De alguna manera -como estos dos personajes- todos los cristianos tenemos suficientes motivos para humillarnos y pedir perdón. No somos perfectos en el cumplimiento del mandato del “amor al prójimo”, no siempre somos justos ni ayudamos a la viuda ni al huérfano, no siempre trabajamos por la verdad del ser humano o por el valor de la vida humana. Muchas veces somos egoístas y cerrados en nosotros mismos, sin tener en cuenta al hermano necesitado. Es entonces que tenemos necesidad de reconocer nuestras faltas y de arrepentirnos de ellas y pedir al Señor de la Misericordia su perdón y su gracia para no pecar y ser fieles seguidores del Evangelio.
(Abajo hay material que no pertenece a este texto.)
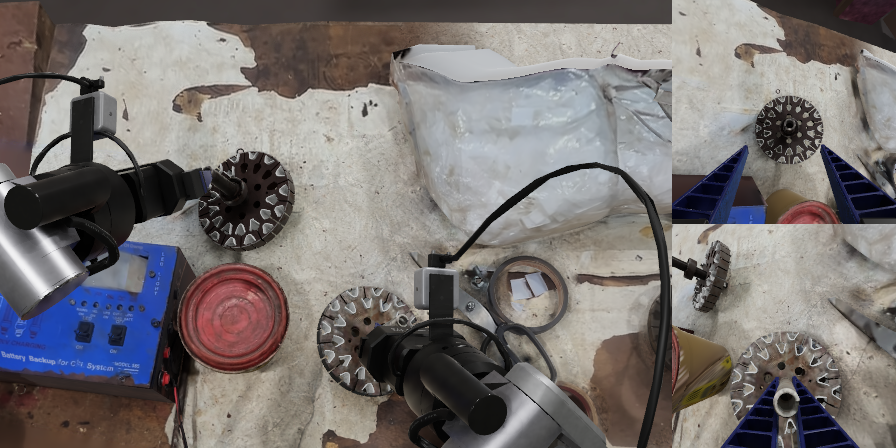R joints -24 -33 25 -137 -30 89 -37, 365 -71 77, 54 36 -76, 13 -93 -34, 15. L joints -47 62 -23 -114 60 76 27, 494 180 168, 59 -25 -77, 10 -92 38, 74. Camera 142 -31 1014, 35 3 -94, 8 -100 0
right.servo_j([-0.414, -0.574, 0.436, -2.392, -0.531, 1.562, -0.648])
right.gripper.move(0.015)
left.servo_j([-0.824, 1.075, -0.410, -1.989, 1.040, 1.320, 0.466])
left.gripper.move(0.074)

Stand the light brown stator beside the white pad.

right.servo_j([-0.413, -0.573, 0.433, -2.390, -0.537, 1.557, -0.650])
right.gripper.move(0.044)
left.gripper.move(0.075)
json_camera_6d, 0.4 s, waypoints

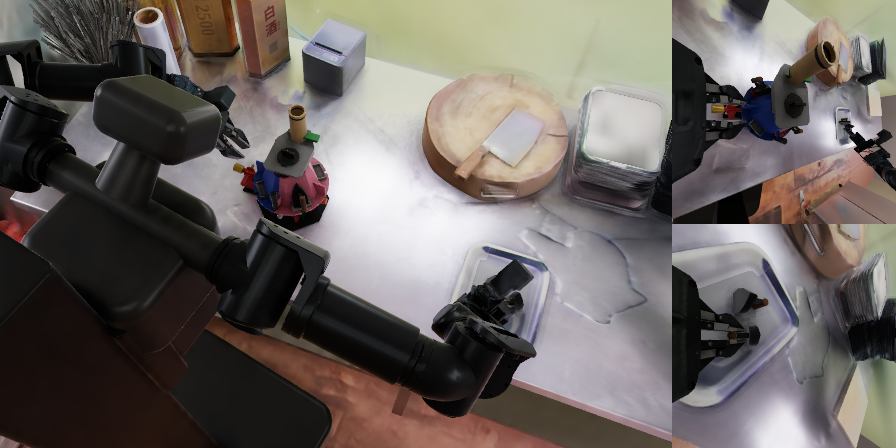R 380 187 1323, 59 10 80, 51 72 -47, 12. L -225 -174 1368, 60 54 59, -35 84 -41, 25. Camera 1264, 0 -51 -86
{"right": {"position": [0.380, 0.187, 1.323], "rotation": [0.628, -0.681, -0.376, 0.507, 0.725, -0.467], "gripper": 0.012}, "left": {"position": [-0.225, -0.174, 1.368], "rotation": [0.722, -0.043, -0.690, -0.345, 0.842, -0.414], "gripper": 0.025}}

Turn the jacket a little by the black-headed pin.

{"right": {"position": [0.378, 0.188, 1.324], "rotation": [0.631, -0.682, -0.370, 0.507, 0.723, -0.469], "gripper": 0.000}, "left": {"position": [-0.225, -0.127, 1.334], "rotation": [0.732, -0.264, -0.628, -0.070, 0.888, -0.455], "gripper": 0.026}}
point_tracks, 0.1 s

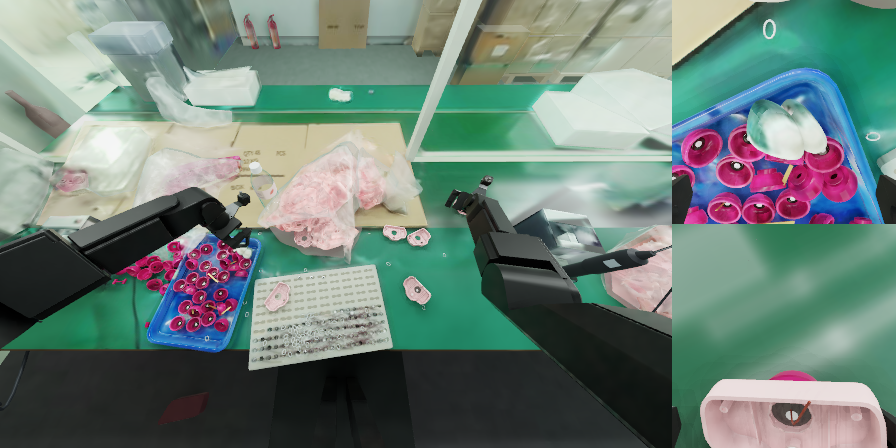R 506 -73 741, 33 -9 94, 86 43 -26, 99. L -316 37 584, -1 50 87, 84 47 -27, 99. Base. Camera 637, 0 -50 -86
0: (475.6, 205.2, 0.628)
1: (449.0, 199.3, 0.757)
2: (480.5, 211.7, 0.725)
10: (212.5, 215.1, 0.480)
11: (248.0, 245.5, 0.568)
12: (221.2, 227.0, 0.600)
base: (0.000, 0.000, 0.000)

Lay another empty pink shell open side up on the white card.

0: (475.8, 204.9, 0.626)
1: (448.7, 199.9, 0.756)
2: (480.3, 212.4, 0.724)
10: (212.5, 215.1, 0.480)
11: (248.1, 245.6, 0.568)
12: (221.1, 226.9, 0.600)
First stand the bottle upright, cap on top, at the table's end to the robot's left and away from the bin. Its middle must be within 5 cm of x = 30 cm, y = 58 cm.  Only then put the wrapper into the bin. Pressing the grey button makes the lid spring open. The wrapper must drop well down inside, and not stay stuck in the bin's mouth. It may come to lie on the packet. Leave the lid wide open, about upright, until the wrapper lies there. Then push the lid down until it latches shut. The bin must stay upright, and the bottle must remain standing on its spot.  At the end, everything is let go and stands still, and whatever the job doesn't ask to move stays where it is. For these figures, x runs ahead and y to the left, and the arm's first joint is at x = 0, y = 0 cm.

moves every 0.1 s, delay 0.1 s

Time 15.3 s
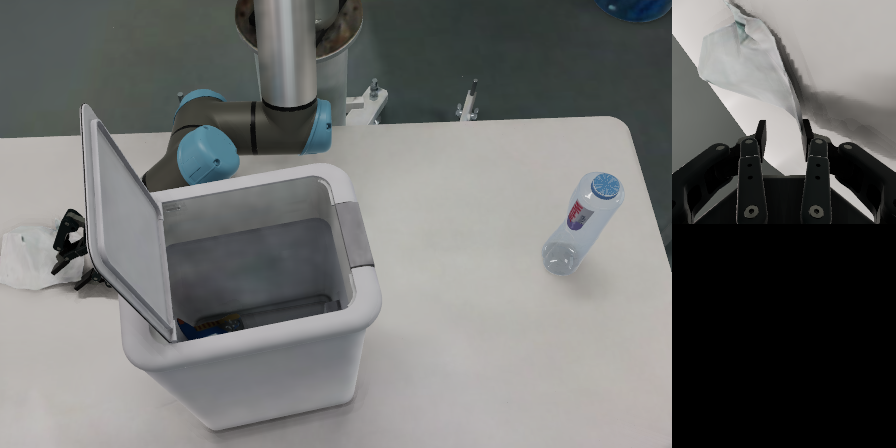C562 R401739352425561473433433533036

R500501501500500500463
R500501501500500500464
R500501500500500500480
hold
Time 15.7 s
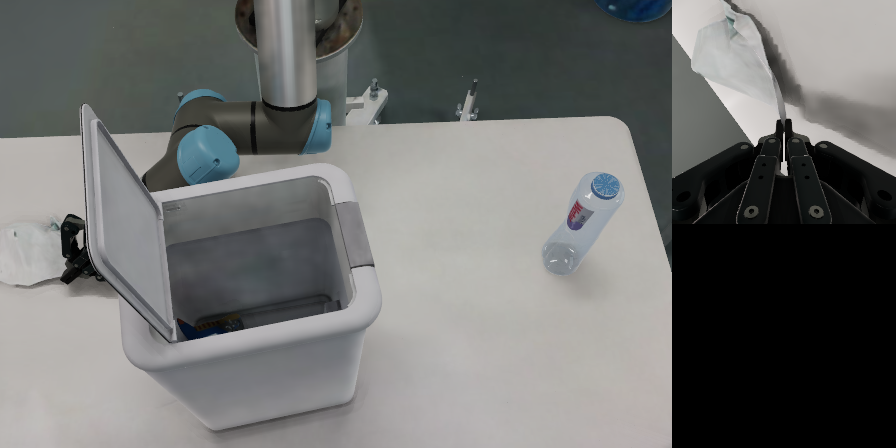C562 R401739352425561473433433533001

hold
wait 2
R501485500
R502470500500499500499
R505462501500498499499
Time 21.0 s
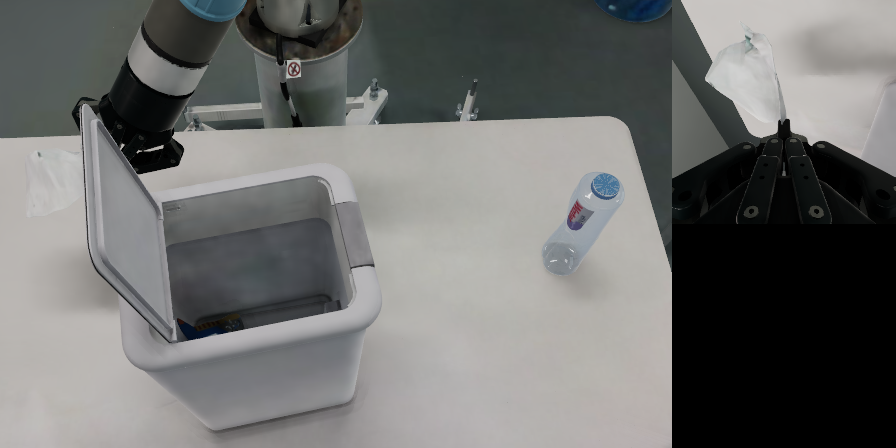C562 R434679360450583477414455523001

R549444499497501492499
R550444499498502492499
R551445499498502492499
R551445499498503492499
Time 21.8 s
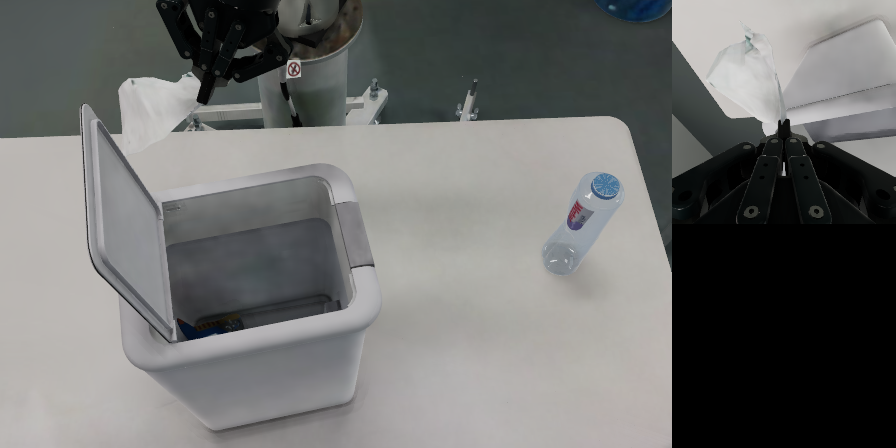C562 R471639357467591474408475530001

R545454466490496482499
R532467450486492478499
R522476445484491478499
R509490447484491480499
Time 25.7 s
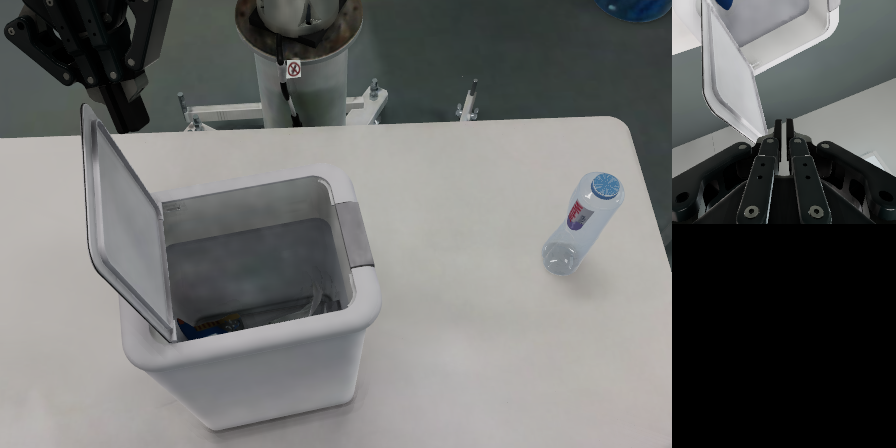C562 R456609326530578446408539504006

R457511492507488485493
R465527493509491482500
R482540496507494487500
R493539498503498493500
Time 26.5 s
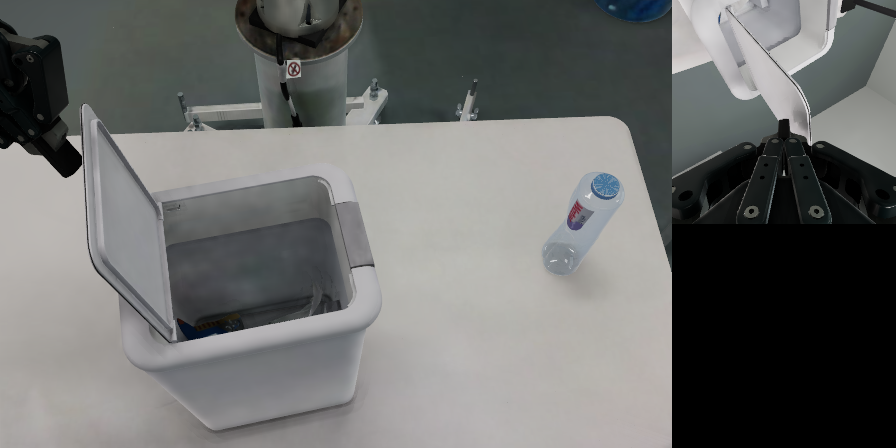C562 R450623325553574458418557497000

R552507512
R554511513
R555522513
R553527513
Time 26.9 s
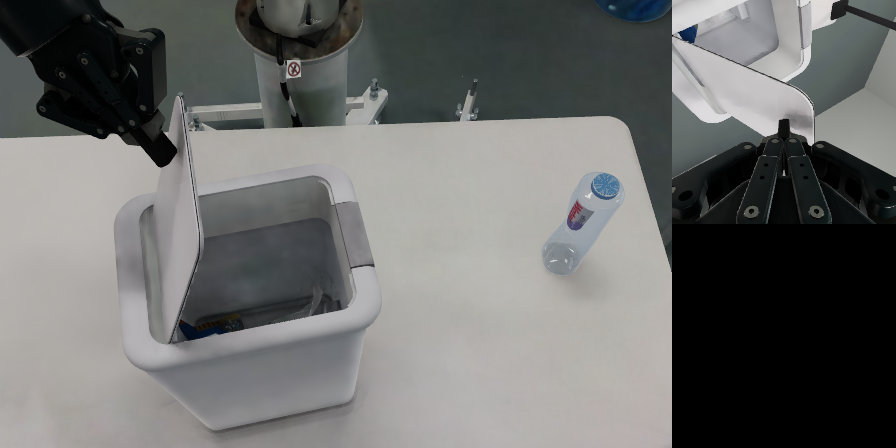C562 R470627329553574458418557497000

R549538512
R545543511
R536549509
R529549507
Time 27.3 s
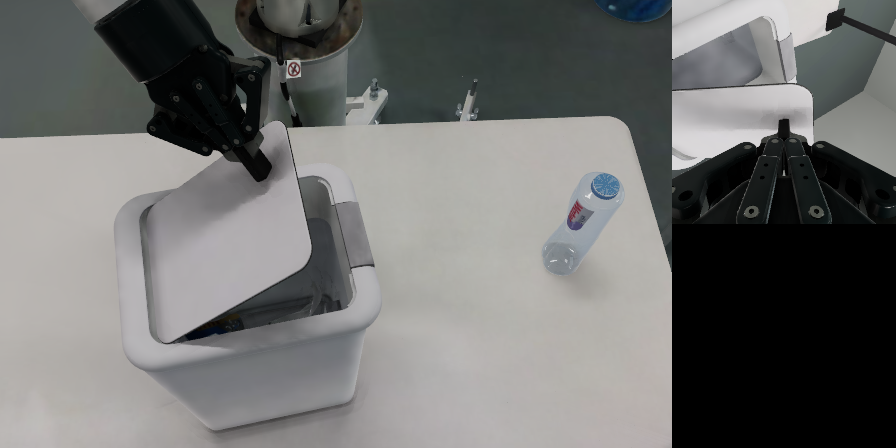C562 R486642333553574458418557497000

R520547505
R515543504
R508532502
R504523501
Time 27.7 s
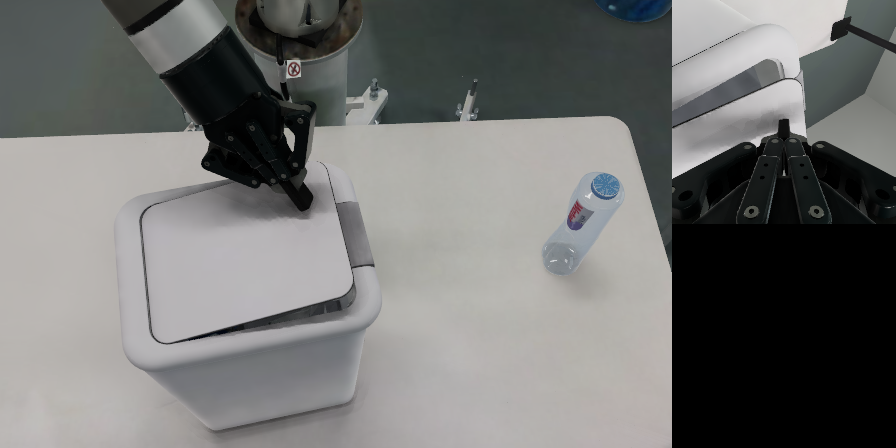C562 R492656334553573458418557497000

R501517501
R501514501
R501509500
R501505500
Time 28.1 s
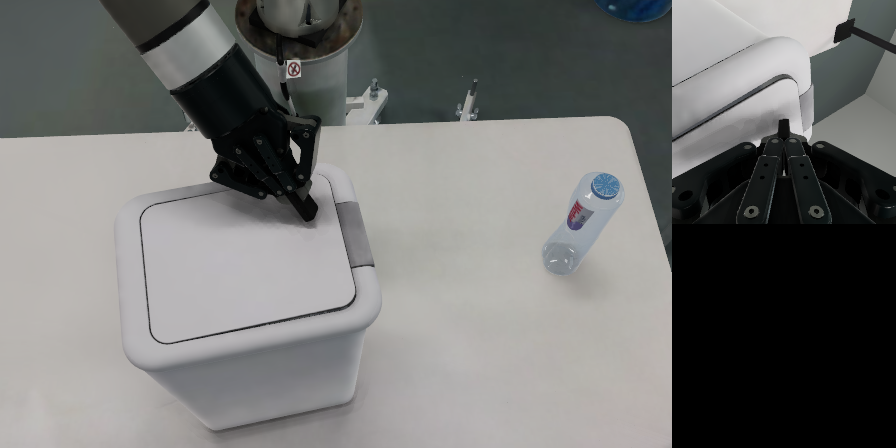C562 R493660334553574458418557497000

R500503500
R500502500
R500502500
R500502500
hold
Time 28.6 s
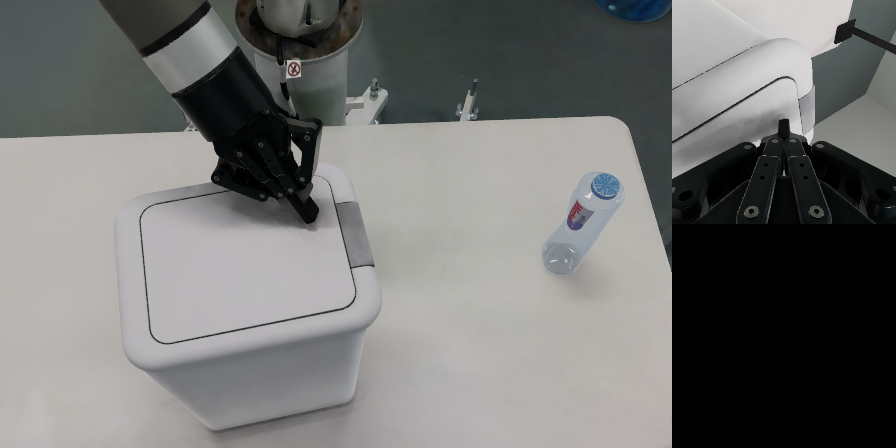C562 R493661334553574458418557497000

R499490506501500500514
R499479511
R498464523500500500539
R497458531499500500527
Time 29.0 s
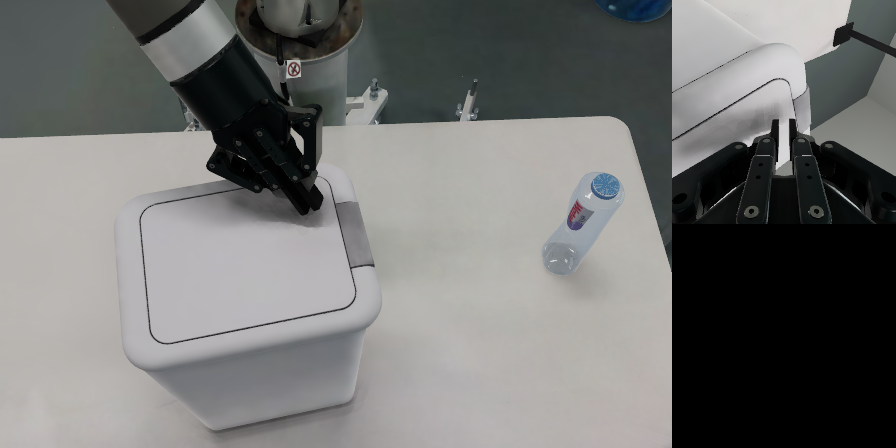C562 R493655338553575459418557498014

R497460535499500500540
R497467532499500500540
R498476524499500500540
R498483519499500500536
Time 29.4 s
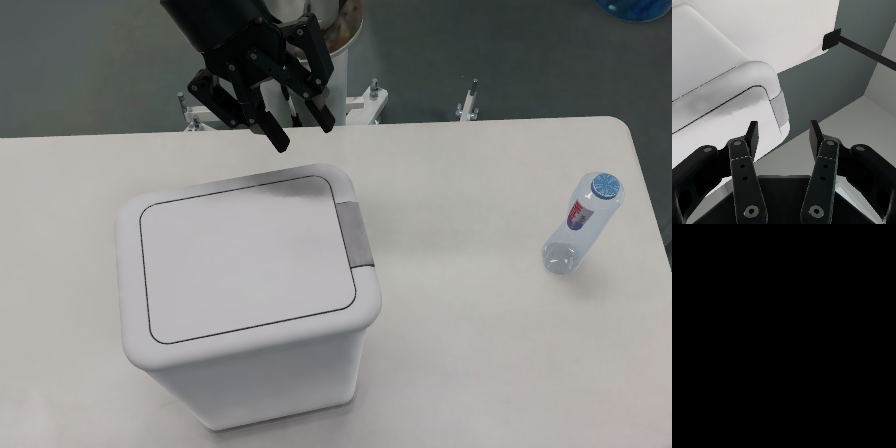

San Pablo, en la segunda lectura de este domingo, reconoce haber corrido hasta la meta, haber mantenido la fe. Reconoce el bien realizado, pero con un espíritu diferente. Afirma que el Señor  dará “la corona merecida” no solamente a él sino a todos los que aguarden con amor su venida. En lugar de jactarse del bien realizado, confiesa que es Dios quien le ha sostenido y dado fuerzas. Lejos de contar con sus méritos, confía en Dios para ser salvado y le da por ello gracias: “El Señor seguirá librándome de todo mal, me salvará y me llevará a su reino del cielo. ¡A él la gloria por los siglos de los siglos! Amén”.

Que la Virgen, Madre del Amor, nos enseñe a orar por las dificultades de este tiempo y nos ayude a ser servidores de Jesús y seguidores fieles del Evangelio.